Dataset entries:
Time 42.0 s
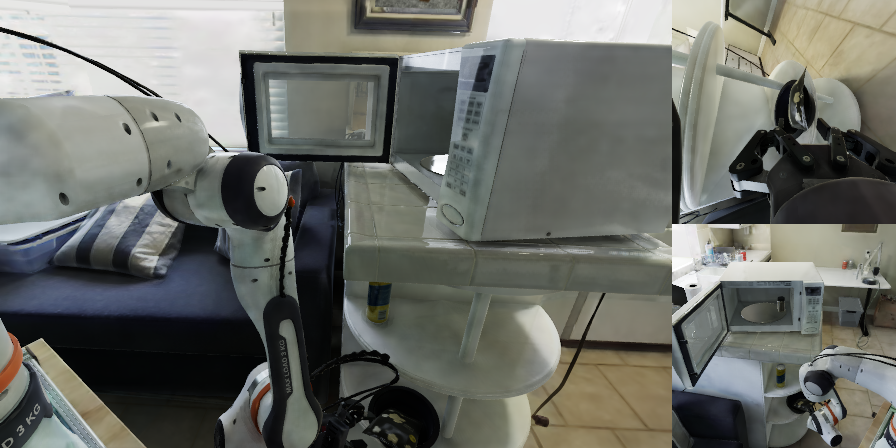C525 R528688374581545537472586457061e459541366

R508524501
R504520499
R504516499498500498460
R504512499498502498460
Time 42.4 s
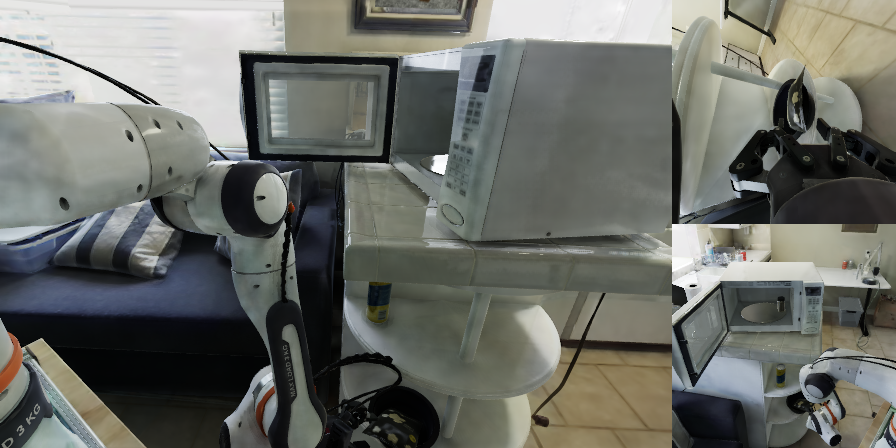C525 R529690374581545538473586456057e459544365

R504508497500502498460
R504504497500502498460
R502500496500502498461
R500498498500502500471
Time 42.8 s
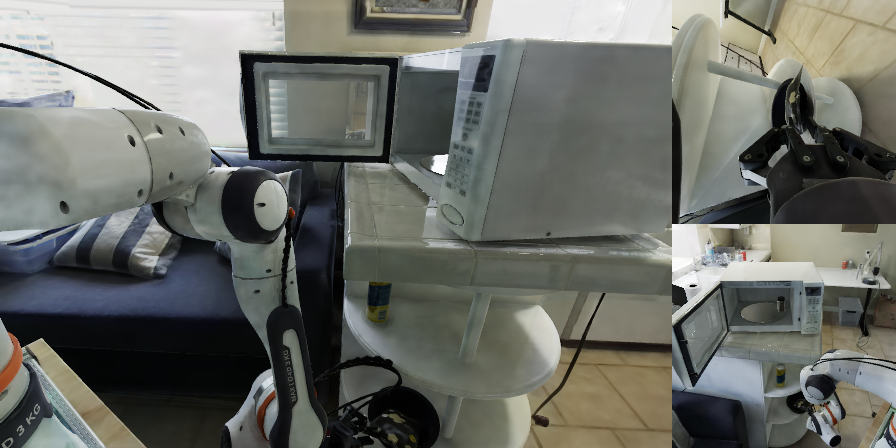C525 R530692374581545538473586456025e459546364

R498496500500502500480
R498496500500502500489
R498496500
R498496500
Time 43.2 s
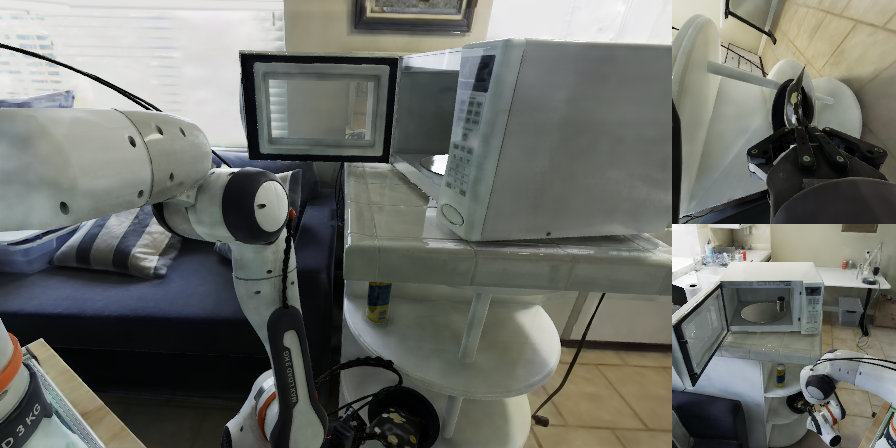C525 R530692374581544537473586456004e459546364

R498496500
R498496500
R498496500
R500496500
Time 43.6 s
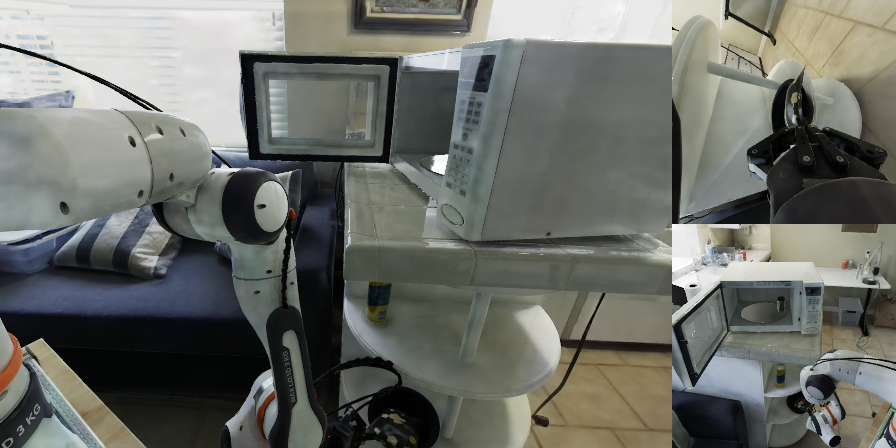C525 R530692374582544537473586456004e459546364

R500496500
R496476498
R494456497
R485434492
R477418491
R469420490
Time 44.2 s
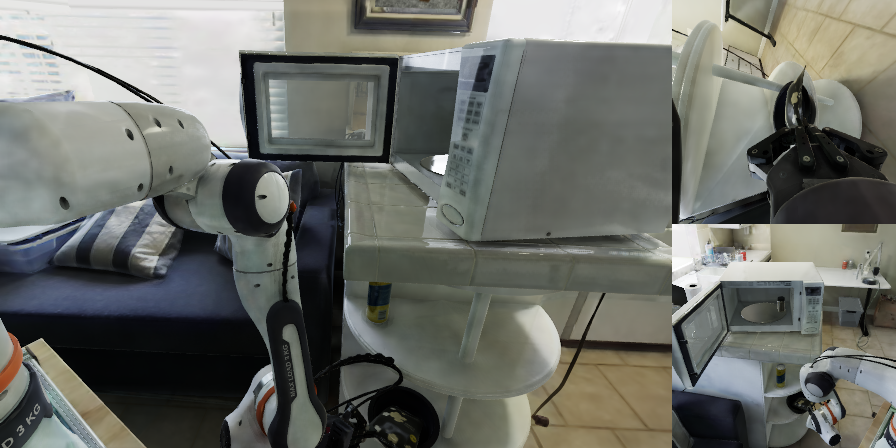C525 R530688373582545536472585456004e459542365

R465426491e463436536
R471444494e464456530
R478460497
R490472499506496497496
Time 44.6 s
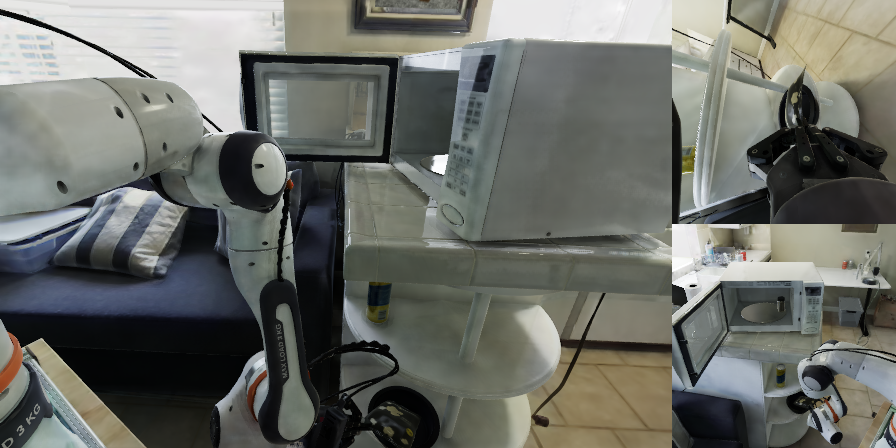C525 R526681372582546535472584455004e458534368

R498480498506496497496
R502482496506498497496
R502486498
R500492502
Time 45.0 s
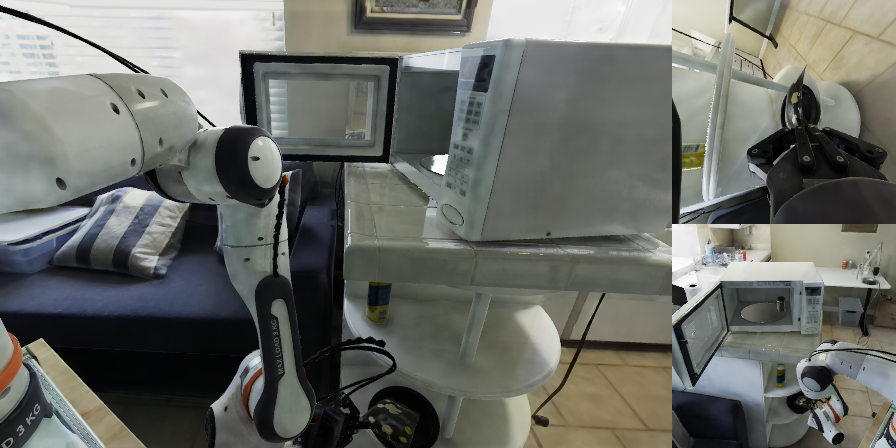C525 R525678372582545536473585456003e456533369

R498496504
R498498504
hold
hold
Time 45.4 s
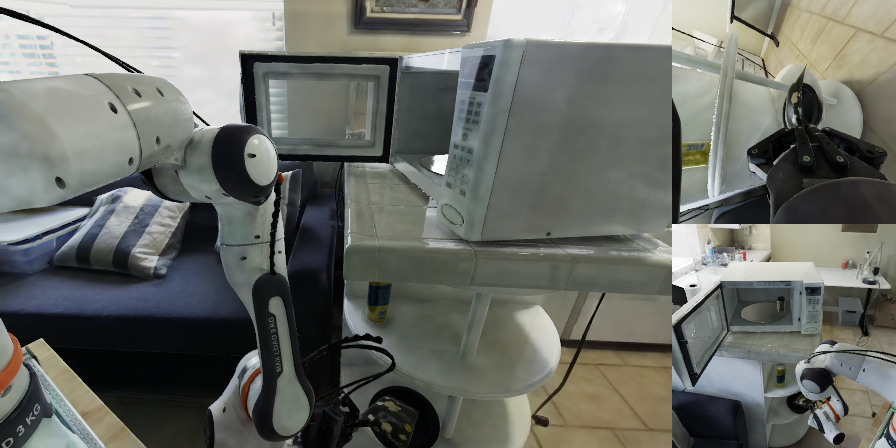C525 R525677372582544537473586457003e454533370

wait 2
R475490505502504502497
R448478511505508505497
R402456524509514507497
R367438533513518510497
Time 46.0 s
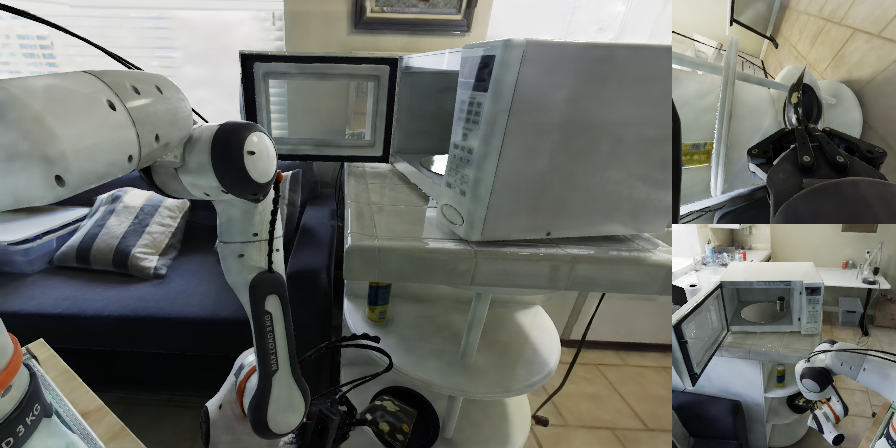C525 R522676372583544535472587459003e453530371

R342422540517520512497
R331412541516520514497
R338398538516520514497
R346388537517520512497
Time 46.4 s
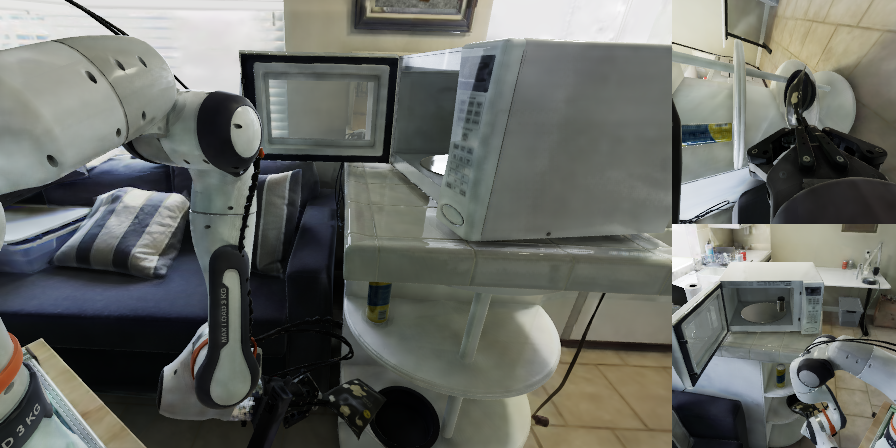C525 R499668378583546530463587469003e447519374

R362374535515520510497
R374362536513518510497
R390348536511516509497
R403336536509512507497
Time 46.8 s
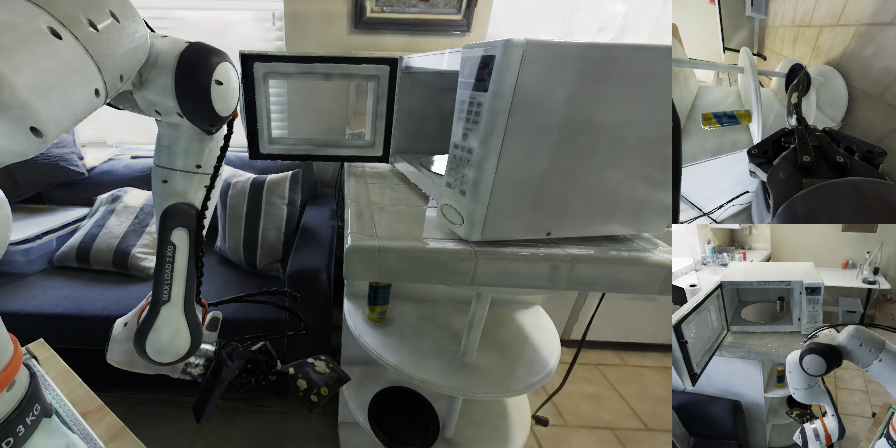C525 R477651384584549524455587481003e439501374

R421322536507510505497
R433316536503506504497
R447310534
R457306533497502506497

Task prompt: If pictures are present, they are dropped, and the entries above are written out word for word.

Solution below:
Time 42.0 s
C525 R528688374581545537472586457061e459541366

R508524501
R504520499
R504516499498500498460
R504512499498502498460
Time 42.4 s
C525 R529690374581545538473586456057e459544365

R504508497500502498460
R504504497500502498460
R502500496500502498461
R500498498500502500471
Time 42.8 s
C525 R530692374581545538473586456025e459546364

R498496500500502500480
R498496500500502500489
R498496500
R498496500
Time 43.2 s
C525 R530692374581544537473586456004e459546364

R498496500
R498496500
R498496500
R500496500
Time 43.6 s
C525 R530692374582544537473586456004e459546364

R500496500
R496476498
R494456497
R485434492
R477418491
R469420490
Time 44.2 s
C525 R530688373582545536472585456004e459542365

R465426491e463436536
R471444494e464456530
R478460497
R490472499506496497496
Time 44.6 s
C525 R526681372582546535472584455004e458534368

R498480498506496497496
R502482496506498497496
R502486498
R500492502
Time 45.0 s
C525 R525678372582545536473585456003e456533369

R498496504
R498498504
hold
hold
Time 45.4 s
C525 R525677372582544537473586457003e454533370

wait 2
R475490505502504502497
R448478511505508505497
R402456524509514507497
R367438533513518510497
Time 46.0 s
C525 R522676372583544535472587459003e453530371

R342422540517520512497
R331412541516520514497
R338398538516520514497
R346388537517520512497
Time 46.4 s
C525 R499668378583546530463587469003e447519374

R362374535515520510497
R374362536513518510497
R390348536511516509497
R403336536509512507497
Time 46.8 s
C525 R477651384584549524455587481003e439501374

R421322536507510505497
R433316536503506504497
R447310534
R457306533497502506497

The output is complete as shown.